As an aside, this unethical practice in the media irks me. It's really despicable for the Washington Post to write a headline from the perspective of the CEO, which the CEO never said themselves.
Does anyone know of any good non-partisan orgs that attempt to quantify and track these unethical practices across the media landscape?
Some groups like NYT have retired the term 'Op-Ed' name in favor of something like Guest Essays as it better conveys the intention of the submission: https://www.nytimes.com/2021/04/26/opinion/nyt-opinion-oped-...
It's also important to note that local papers may print what is provided vs editing for spelling/grammar or even fact checking a submission. Larger publishers who by simply printing it add weight to the original may exercise a higher degree of involvement. For a look at the NYT process when you submit a piece: https://www.nytimes.com/2013/10/14/opinion/op-ed-and-you.htm...
Anecdotal, but every letter I remember I or my family wrote to the local paper was edited in some fashion, most often for length. Short articles were the least touched, if at all, as they had the least content to make fit on a page of newsprint. I think it's also near impossible to get a non-partisan source either simply because that term is applied to basic human decency these days like how it's apparently partisan to wear a mask.

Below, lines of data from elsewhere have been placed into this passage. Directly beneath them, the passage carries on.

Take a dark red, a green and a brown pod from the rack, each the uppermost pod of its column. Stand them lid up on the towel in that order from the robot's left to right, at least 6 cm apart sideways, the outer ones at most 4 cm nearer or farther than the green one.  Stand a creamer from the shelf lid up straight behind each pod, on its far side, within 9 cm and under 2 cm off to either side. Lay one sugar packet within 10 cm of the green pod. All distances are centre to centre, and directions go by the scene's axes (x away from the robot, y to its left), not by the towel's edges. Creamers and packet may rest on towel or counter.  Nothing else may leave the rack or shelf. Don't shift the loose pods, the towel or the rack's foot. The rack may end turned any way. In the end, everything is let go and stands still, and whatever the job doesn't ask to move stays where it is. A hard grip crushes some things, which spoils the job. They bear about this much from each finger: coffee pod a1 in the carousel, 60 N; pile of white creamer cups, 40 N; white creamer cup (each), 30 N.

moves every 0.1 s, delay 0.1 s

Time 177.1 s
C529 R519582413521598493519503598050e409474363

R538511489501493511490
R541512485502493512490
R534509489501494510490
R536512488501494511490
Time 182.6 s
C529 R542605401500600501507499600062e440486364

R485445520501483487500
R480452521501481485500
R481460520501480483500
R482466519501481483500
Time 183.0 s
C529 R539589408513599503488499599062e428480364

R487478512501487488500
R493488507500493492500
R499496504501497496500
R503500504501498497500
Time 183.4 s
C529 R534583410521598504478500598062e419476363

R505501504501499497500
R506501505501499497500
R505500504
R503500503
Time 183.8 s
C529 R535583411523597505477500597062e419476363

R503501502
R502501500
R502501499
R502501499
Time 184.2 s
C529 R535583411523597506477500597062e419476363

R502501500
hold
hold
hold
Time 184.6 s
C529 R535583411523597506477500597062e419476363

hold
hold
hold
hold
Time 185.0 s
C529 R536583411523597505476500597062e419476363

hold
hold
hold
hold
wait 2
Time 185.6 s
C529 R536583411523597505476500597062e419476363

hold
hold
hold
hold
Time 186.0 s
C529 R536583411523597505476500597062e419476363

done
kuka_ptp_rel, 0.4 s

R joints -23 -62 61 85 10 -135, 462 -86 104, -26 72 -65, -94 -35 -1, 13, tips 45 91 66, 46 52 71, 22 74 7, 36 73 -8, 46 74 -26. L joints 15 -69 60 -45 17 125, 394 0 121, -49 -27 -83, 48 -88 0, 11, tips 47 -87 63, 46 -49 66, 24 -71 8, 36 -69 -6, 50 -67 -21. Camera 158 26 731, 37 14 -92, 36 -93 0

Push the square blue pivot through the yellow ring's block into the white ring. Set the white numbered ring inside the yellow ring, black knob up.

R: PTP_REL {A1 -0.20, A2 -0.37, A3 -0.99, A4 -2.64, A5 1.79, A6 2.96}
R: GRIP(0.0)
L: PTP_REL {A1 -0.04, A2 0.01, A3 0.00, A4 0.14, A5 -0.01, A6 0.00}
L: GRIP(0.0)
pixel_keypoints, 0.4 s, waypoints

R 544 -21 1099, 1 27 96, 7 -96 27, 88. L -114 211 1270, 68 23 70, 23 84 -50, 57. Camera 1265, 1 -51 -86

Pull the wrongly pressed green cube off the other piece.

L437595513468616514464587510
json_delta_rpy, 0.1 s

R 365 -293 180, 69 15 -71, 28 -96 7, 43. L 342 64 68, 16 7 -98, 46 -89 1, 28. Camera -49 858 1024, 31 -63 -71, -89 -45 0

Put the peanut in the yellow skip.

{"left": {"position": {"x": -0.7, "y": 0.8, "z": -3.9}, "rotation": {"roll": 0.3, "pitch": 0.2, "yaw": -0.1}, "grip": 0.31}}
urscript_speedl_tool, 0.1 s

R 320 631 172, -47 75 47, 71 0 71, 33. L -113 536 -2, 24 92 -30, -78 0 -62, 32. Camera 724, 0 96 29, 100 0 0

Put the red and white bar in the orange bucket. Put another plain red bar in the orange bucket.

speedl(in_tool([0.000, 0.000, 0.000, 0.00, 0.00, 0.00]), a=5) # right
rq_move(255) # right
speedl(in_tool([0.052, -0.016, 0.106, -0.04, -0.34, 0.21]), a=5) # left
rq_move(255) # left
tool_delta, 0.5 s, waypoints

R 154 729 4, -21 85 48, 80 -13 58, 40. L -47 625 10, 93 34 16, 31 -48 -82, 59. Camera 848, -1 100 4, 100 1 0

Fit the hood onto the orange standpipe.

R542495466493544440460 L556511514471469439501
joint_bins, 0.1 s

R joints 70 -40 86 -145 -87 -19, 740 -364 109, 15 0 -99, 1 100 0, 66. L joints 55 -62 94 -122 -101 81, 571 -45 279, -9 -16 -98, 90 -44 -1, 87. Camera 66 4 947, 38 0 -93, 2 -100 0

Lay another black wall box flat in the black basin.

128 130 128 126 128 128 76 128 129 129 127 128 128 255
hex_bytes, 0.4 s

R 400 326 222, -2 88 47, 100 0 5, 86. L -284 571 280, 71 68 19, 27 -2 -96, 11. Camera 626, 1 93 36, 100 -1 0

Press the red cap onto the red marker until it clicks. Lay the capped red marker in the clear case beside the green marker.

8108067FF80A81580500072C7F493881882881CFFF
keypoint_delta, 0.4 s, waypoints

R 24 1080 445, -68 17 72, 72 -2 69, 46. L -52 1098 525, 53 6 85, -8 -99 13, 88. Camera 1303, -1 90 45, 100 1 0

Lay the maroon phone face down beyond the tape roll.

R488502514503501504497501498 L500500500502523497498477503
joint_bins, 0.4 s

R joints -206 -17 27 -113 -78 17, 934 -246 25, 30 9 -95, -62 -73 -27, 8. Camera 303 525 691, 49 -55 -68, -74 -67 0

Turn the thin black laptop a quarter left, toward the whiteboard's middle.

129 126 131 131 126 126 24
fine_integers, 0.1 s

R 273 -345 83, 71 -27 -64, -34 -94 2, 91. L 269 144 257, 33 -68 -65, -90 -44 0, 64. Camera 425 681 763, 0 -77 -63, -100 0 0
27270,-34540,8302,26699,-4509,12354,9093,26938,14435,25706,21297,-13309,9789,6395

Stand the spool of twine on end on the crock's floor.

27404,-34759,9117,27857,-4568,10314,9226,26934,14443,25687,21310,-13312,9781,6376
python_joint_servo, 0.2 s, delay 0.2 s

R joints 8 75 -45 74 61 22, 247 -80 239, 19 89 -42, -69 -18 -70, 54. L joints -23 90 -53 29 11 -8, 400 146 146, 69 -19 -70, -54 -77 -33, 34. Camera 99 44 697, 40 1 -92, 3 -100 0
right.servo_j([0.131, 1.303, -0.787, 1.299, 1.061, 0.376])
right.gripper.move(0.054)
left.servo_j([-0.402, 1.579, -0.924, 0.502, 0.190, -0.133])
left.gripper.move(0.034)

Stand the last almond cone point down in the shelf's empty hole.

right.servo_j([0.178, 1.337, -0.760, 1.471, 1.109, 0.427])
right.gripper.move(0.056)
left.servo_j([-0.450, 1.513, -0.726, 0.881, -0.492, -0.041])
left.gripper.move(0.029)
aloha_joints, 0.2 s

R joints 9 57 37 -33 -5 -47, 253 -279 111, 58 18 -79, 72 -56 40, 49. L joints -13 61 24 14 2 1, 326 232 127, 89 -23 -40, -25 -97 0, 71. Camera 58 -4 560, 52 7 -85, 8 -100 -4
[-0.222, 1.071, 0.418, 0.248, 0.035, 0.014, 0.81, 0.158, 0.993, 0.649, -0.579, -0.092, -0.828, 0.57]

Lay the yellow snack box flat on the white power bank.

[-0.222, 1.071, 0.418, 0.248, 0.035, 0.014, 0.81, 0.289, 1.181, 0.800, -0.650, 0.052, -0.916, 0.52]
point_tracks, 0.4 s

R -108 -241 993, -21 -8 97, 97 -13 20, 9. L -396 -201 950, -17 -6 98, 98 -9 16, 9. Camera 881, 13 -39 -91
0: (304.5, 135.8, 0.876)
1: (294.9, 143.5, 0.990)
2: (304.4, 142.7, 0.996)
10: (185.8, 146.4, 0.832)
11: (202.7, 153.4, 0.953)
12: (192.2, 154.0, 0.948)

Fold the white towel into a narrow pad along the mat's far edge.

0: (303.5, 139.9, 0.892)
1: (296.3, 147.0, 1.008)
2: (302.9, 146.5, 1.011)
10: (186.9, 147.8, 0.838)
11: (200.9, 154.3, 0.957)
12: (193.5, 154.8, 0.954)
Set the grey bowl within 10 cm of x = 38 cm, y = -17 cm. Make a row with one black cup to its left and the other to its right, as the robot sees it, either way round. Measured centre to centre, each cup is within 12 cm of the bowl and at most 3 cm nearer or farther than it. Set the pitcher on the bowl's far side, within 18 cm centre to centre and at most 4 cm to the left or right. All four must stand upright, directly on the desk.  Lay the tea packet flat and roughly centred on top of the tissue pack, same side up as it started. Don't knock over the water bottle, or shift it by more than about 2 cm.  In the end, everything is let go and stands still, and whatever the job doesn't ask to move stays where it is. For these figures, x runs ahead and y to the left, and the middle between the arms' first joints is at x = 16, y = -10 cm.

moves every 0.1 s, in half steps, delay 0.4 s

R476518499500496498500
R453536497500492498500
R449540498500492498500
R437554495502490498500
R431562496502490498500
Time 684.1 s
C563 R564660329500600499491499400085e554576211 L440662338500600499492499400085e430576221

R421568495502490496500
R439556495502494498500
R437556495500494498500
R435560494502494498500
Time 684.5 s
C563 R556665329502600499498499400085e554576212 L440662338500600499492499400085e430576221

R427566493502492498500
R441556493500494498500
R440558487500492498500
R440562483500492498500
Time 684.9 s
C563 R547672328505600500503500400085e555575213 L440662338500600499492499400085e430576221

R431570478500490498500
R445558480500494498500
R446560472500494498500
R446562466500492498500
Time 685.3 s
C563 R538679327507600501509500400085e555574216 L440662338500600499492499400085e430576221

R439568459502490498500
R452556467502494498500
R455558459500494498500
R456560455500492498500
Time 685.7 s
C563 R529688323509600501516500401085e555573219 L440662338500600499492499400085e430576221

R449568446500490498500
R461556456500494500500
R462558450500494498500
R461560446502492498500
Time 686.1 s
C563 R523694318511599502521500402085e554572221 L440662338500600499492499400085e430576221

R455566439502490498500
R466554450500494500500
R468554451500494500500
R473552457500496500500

Why are executives, regardless of industry, digging in and going to such great lengths to insist that physical presence in a purpose-built office building is the only possible way to work?
>The true issue at hand is not, ultimately, where we will work, but how we will work. Remote work forces you to change the how. It is not a cure for shitty management or a bad business model or a bad product. It is merely an organizing principle — it forces you to the hard work of listening to and trusting employees. It pushes executives to build a culture with intention and long-term vision. >If history is any guide, the business case for remote work HAS been made.
Management is increasingly becoming irrelevant. The fear of being irrelevant will drive all sort of drama as work forces returning to office.
I really can't tell, but the meat of the difference is that the warning would be about what other people will do, not himself. (So it makes sense to publish a warning on the media, but it makes much less rational sense to publish a threat. But there's no reason to be sure he is acting rationally.)
Anyway, it's a very narcissistic comment. CEOs will do what the competition for labor allows them to do, the ones that do anything more will fail. There's a huge and complex society deciding those factors, he (or the ones he is warning about) does not get to choose.
This article is just another typical example of the parasitic administrator class devaluing the people that do real work.